Trois points. D’abord, ne pas dépasser le temps : 1 h 15 à feu très doux suffit pour un lapin fermier standard. Ensuite, ne pas soulever le couvercle toutes les dix minutes. Chaque ouverture fait chuter la température. Enfin, s’assurer qu’il y a assez de liquide dans la cocotte pour créer une atmosphère humide autour de la viande.

Peut-on préparer ce plat la veille ?

C’est même conseillé. Préparé la veille, le lapin chasseur est meilleur : la sauce s’étoffe, les arômes se fondent, la viande se détend dans le jus. Réchauffez le lendemain à feu doux, à couvert, 20 à 25 minutes. Ajustez l’assaisonnement au moment du service.

Quels champignons peut-on utiliser si l’on n’a pas de champignons de Paris ?
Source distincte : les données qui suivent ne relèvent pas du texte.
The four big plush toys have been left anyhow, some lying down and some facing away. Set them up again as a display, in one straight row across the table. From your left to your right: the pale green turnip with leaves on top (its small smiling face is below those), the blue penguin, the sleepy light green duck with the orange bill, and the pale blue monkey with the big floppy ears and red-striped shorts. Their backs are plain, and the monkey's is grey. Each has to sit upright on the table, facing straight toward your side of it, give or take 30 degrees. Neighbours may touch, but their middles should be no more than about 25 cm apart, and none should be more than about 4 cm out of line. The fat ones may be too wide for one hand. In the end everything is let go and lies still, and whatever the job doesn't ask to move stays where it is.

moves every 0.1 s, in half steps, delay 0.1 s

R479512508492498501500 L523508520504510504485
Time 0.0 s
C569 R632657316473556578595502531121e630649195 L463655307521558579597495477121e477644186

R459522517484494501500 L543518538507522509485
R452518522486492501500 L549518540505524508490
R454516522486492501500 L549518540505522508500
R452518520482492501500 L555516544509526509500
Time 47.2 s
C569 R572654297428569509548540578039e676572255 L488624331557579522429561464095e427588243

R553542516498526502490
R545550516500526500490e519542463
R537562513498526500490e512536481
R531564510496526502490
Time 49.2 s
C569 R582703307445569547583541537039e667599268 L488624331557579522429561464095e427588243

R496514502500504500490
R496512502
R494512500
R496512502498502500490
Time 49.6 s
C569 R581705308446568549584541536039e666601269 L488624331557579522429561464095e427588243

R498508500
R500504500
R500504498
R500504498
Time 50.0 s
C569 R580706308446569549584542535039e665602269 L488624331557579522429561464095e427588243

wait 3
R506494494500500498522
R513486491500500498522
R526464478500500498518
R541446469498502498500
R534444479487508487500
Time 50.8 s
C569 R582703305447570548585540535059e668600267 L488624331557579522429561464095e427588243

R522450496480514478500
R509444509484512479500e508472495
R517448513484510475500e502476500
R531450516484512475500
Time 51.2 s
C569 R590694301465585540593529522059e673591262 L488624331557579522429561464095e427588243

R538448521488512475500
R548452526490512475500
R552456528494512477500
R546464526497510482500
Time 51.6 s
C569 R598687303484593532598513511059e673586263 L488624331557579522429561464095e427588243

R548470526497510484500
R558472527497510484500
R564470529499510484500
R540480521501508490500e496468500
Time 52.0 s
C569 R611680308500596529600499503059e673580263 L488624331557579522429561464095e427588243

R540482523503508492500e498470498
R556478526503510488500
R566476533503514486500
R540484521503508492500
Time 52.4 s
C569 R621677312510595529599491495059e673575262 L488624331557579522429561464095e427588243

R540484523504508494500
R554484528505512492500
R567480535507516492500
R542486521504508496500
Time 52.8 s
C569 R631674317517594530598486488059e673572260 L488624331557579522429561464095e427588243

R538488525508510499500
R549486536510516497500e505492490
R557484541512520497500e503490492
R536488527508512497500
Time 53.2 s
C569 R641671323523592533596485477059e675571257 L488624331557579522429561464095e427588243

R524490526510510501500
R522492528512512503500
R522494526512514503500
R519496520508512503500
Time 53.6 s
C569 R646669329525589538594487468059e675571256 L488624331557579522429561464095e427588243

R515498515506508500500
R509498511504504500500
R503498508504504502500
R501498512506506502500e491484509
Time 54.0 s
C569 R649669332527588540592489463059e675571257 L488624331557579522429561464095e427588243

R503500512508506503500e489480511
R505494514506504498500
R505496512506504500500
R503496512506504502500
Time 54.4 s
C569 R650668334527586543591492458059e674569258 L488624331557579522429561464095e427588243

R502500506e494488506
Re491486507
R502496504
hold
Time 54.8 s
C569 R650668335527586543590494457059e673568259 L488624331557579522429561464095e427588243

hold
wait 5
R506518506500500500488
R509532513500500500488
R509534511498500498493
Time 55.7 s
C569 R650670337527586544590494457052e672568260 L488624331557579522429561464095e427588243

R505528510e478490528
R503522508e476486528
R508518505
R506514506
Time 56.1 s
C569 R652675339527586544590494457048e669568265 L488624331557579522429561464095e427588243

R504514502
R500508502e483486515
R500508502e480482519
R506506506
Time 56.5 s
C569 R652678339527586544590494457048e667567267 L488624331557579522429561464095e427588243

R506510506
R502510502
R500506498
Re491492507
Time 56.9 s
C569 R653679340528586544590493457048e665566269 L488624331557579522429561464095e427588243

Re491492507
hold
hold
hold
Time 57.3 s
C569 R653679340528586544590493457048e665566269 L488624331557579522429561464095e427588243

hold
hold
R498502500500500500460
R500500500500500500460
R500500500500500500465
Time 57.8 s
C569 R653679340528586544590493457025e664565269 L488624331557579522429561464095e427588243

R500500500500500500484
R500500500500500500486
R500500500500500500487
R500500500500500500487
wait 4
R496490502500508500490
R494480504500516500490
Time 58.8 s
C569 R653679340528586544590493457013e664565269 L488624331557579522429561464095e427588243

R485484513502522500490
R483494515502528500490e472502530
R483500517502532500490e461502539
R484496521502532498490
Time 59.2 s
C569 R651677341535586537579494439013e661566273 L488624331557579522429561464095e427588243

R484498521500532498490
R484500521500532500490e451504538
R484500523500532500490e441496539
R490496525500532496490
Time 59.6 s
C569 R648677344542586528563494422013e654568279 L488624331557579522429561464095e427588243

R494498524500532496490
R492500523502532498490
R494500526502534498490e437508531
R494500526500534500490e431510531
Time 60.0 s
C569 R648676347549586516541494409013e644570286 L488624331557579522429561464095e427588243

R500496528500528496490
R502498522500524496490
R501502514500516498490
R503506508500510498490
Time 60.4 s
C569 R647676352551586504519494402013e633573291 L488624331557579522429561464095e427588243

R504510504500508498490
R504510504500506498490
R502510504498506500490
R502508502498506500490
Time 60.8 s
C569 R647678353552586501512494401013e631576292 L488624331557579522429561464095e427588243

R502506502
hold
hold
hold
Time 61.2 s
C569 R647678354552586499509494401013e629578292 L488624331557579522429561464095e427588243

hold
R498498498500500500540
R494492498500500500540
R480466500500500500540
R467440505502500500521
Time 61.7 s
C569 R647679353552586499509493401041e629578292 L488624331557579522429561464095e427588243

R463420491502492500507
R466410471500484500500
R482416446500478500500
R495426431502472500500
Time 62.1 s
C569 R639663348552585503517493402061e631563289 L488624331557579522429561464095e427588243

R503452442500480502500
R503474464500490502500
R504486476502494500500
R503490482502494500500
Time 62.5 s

Les girolles apportent une note boisée et légèrement poivrée qui s’accorde bien avec la sauce chasseur. Les shiitakés ajoutent de l’umami et une texture ferme qui résiste à la cuisson. Un mélange de champignons forestiers déshydratés, réhydratés dans de l’eau tiède, fonctionne aussi : il renforce le fond de sauce de façon sensible.

Peut-on congeler le lapin chasseur ?

Oui — voir la section conservation ci-dessus. La sauce n’est pas altérée, seuls les champignons perdent un peu de tenue. Pour un résultat optimal, congelez le lapin sans les champignons et ajoutez-en des frais sautés au réchauffage.

Avec quel vin blanc faut-il cuisiner ce plat ?

Un vin blanc sec et peu boisé : Muscadet, Mâcon-Villages, Chablis d’entrée de gamme. Évitez les vins trop minéraux ou légèrement sucrés — ils déséquilibrent la sauce. Règle pratique : si vous ne le boiriez pas à table, ne le mettez pas dans la cocotte. La recette de lapin chasseur façon grand-mère ne fait rien de bon avec une bouteille médiocre.